Da freilich der Koalitionspartner Blau-Weiß nur in Grenzen Plänen begeistert war, könnte es dazu kommen, dass die Annexion gänzlich aufgegeben wird. Sie ist nämlich letztlich eine antizionistische Maßnahme und könnte die Existenz des Staates Israel bedrohen. Israel braucht eine mehrheitlich jüdische Bevölkerung in sicheren Grenzen. Schon jetzt aber gehören 20 % der Bürger zur arabischen Minderheit. Von ihnen wird – gegen die eigene Identität – das Bekenntnis zum jüdischen Staat verlangt. Das widerspricht der Demokratie. Je mehr Araber Israel annektiert, desto stärker schlägt auch das demographische Pendel gegen Israel aus. Mit Blick auf Demokratie und Demographie verbieten sich mithin weitere Annexion. Das hatte schon Ministerpräsident Ariel Sharon gesehen; vielleicht hat auch Netanjahu das jetzt gelernt.
Nach außen schimpfen in ihrer Reaktion auf das geplante Abkommen die Palästinenser: „Israel ist dafür belohnt worden, dass es nicht offen erklärt, was es seit Beginn der Besatzung ständig illegal tut“, twitterte Hanan Aschrawi, einst wichtigste Sprecherin der palästinensischen Seite. Die islamistische Hamas redet „von einem betrügerischen Stich in den Rücken des palästinensischen Volkes“. Tatsächlich ist die Vereinbarung auf dem ersten Blick wirklich eine bittere Niederlage für Präsident Machmud Abbas, der immer wieder einen eigenen palästinensischen Staat versprochen hatte. Andererseits ist nicht nur Israel dafür verantwortlich, dass es bisher nicht wieder zu bilateralen Gesprächen gekommen ist.

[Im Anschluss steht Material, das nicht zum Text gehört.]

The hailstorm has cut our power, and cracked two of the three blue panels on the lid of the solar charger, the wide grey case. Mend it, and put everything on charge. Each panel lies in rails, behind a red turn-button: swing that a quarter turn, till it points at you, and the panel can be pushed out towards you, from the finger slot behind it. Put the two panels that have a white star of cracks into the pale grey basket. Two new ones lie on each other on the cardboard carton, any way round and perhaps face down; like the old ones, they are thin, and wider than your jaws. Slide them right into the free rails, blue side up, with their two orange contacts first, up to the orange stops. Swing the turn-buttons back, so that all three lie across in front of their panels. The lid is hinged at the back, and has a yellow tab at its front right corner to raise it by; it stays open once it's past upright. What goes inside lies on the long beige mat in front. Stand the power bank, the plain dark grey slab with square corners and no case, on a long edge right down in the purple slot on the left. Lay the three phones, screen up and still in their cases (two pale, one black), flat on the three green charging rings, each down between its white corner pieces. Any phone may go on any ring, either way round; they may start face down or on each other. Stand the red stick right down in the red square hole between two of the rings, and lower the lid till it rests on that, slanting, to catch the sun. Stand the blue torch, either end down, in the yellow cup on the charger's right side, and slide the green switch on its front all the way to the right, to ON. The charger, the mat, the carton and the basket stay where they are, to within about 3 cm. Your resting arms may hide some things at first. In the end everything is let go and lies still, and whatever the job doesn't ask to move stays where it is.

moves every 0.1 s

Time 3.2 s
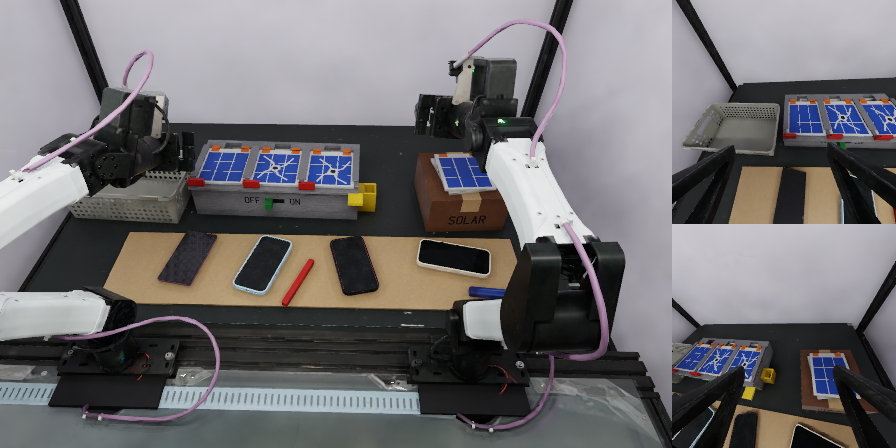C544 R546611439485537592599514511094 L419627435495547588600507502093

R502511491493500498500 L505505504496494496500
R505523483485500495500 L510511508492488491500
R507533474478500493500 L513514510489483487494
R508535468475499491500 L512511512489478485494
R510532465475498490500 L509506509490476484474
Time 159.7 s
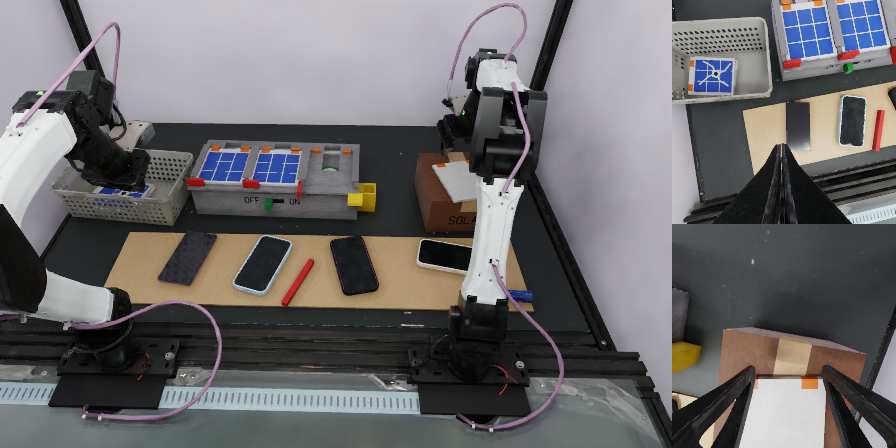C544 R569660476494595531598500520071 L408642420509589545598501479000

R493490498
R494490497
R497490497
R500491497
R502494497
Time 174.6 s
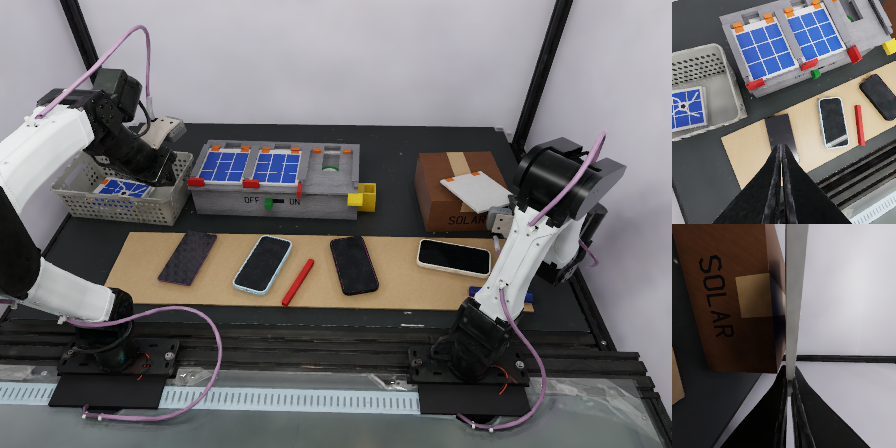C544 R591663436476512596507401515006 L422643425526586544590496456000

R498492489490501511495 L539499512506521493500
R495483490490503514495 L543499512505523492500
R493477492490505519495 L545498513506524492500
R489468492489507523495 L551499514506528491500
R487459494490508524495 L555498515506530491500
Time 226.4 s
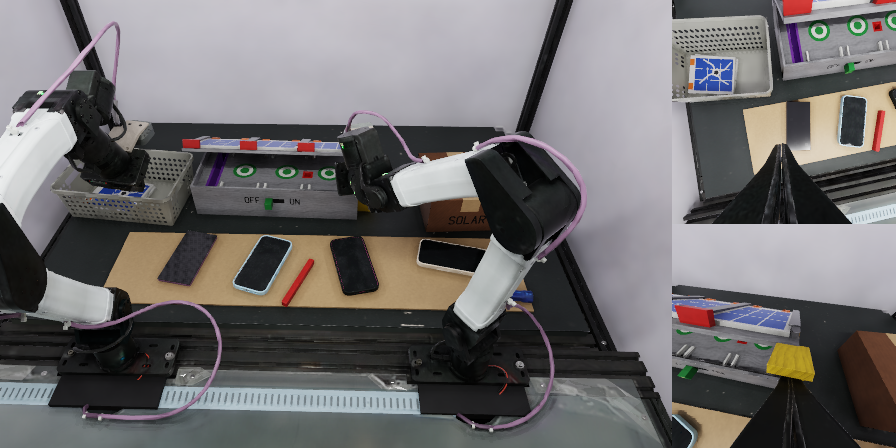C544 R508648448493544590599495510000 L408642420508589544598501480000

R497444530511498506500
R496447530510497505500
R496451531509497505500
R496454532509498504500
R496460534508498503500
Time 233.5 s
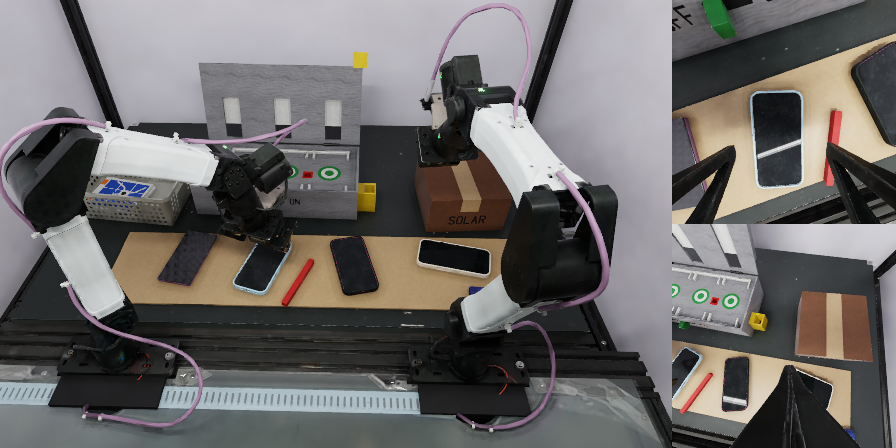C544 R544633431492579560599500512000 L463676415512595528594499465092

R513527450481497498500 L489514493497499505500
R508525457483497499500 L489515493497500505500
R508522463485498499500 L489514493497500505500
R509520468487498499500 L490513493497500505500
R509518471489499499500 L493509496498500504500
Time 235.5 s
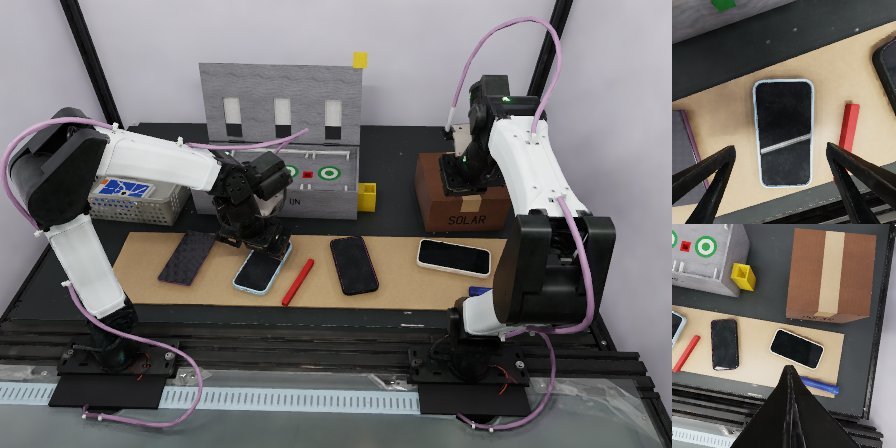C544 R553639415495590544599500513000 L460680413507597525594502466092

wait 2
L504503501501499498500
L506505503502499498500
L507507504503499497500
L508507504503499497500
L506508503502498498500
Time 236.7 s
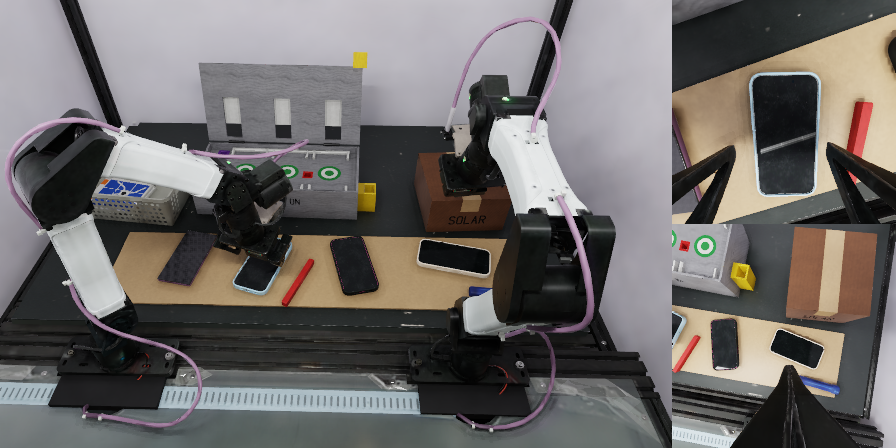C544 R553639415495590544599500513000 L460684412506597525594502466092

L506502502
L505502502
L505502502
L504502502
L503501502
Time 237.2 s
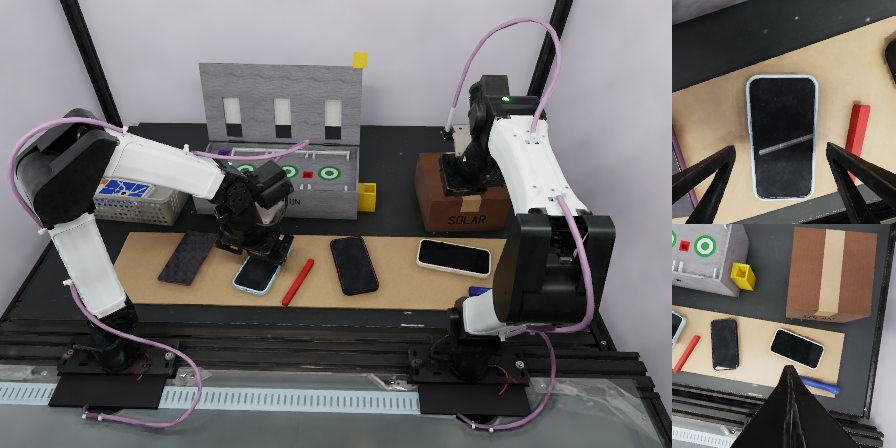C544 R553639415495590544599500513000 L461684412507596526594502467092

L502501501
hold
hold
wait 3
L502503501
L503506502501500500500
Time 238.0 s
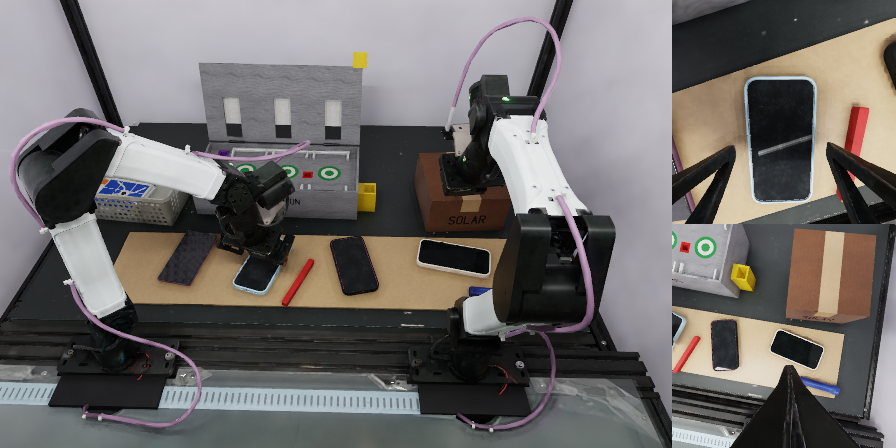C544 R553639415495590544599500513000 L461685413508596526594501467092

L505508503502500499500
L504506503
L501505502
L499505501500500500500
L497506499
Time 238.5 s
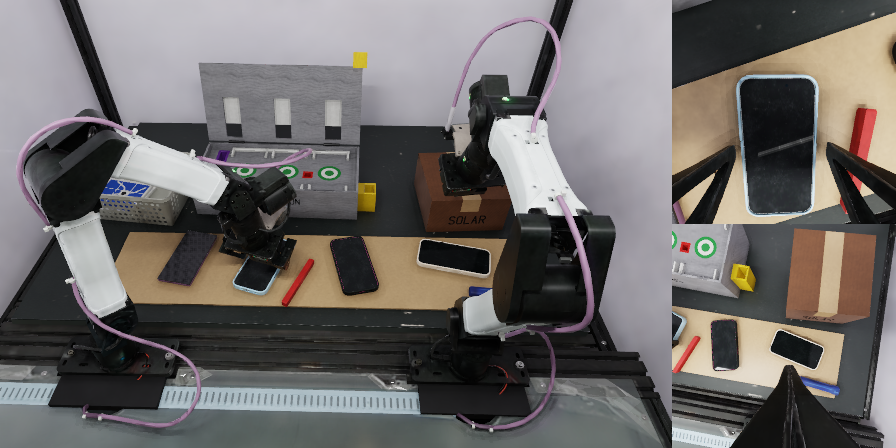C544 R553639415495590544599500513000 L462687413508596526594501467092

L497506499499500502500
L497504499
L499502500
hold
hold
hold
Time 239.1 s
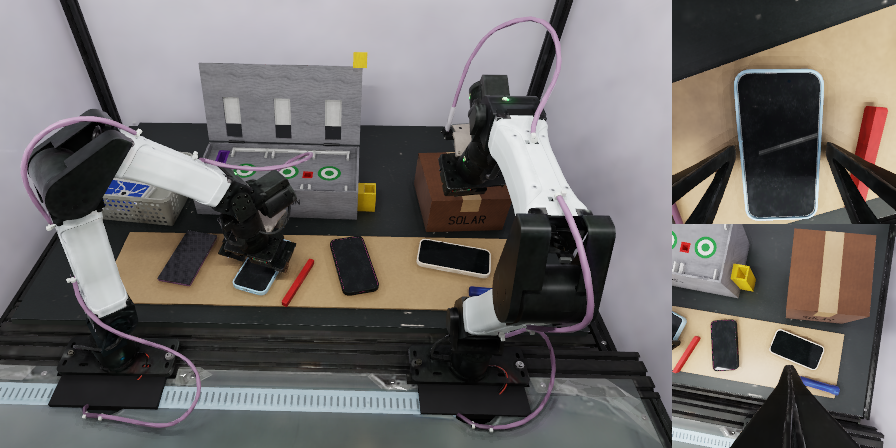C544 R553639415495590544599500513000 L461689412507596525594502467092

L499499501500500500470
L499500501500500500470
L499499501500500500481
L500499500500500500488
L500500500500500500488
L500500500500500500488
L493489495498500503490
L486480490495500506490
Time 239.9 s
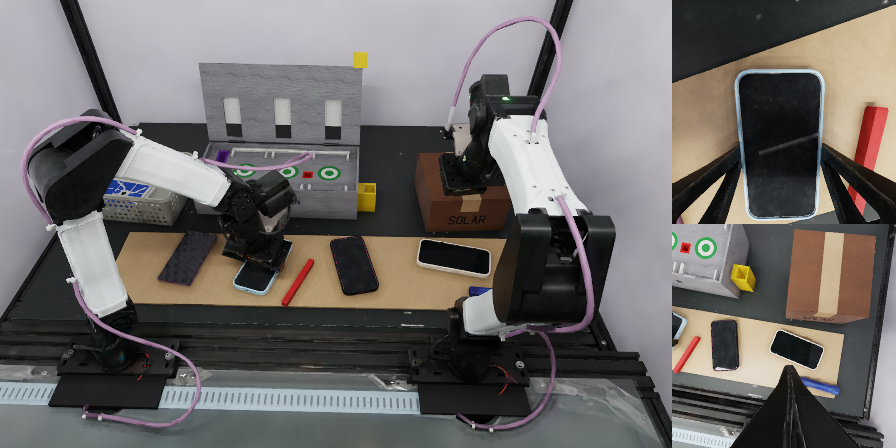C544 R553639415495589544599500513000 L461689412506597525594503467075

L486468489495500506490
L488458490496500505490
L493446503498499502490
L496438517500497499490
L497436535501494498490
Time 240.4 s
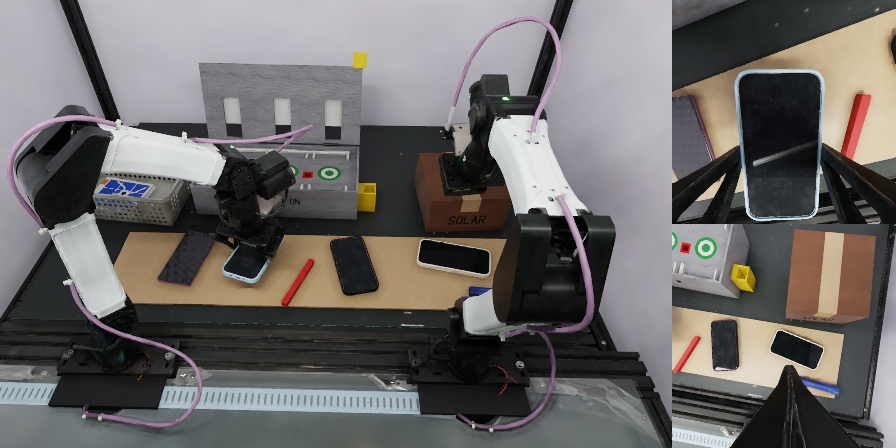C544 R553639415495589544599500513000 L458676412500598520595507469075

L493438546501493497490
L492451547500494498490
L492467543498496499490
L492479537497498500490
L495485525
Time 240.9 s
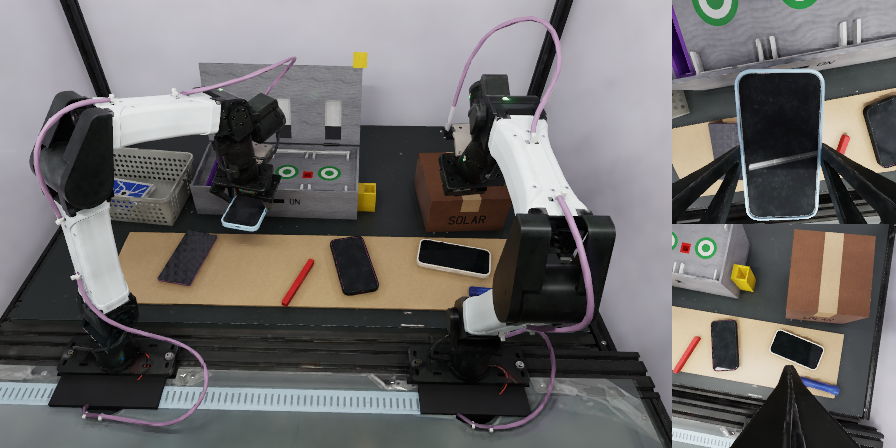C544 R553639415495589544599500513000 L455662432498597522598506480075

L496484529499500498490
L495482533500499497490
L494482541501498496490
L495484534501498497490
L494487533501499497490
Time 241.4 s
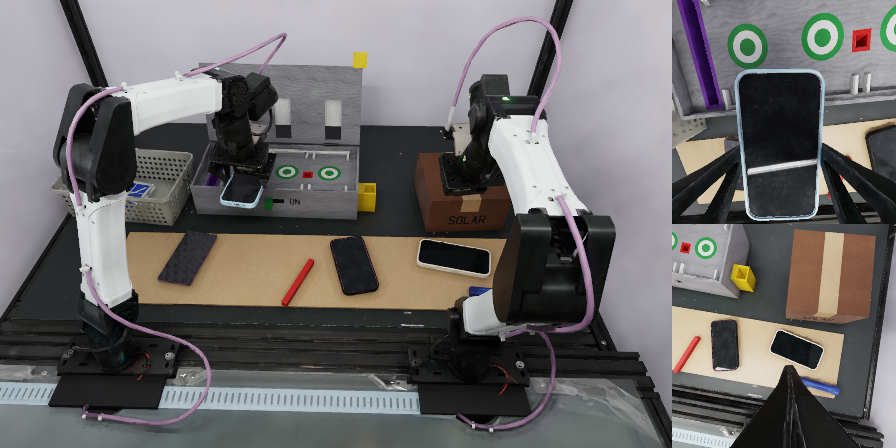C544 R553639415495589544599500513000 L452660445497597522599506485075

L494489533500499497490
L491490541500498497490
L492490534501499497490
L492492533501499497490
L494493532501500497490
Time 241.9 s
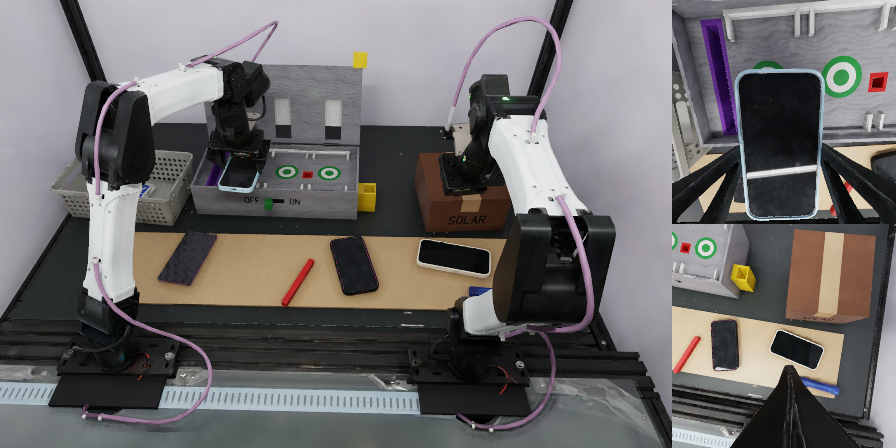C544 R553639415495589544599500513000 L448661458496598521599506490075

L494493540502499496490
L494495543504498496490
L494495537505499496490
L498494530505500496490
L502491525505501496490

Traditionell verweist Ramallah stets auf das Völkerrecht und bewegt sich politisch nicht. Während sich die Oligarchen reichlich bedienen, kann sich die „palästinensische Regierung“ auch nicht rühmen, viel für ihre Bürger zu tun. Allemal ziehen letztlich auch Palästinenser ihren Nutzen aus der Vereinbarung: Die Zwei-Staaten-Lösung kommt seit langem wieder ins Gespräch.
Und Trump? Der amerikanische Präsident wollte die Annexion vor allem, um seinen evangelikalen Block daheim bei der Stange zu halten. Mittlerweile ist die Begeisterung dort nicht mehr so groß. Zudem verbreitet sich das verheerende Covid-Virus so stark, ist die Lage der Wirtschaft so katastrophal ist, dass Trump wenigstens einen Erfolg braucht; wenn auch nur in der Außenpolitik. Nachdem die Liebelei mit Nordkorea nichts brachte; die Spannungen mit China zunehmen und das Verhältnis zu Europa angespannt bleibt, kann man verstehen, dass Trump von einem historischen Durchbruch spricht. Es handele sich um einen bedeutenden Schritt zu einem „friedlicheren, sichereren und wohlhabenderen Nahen Osten“ meinte Trump und nannte die Übereinkunft voller Pathos nach Abraham, dem Vater der Juden, Christen und Muslime. Das klingt wunderbar; bringt aber vermutlich in den USA weder einen Arbeitsplatz zurück noch einen Corona-Kranken von der Beatmungsmaschine. (jöb.)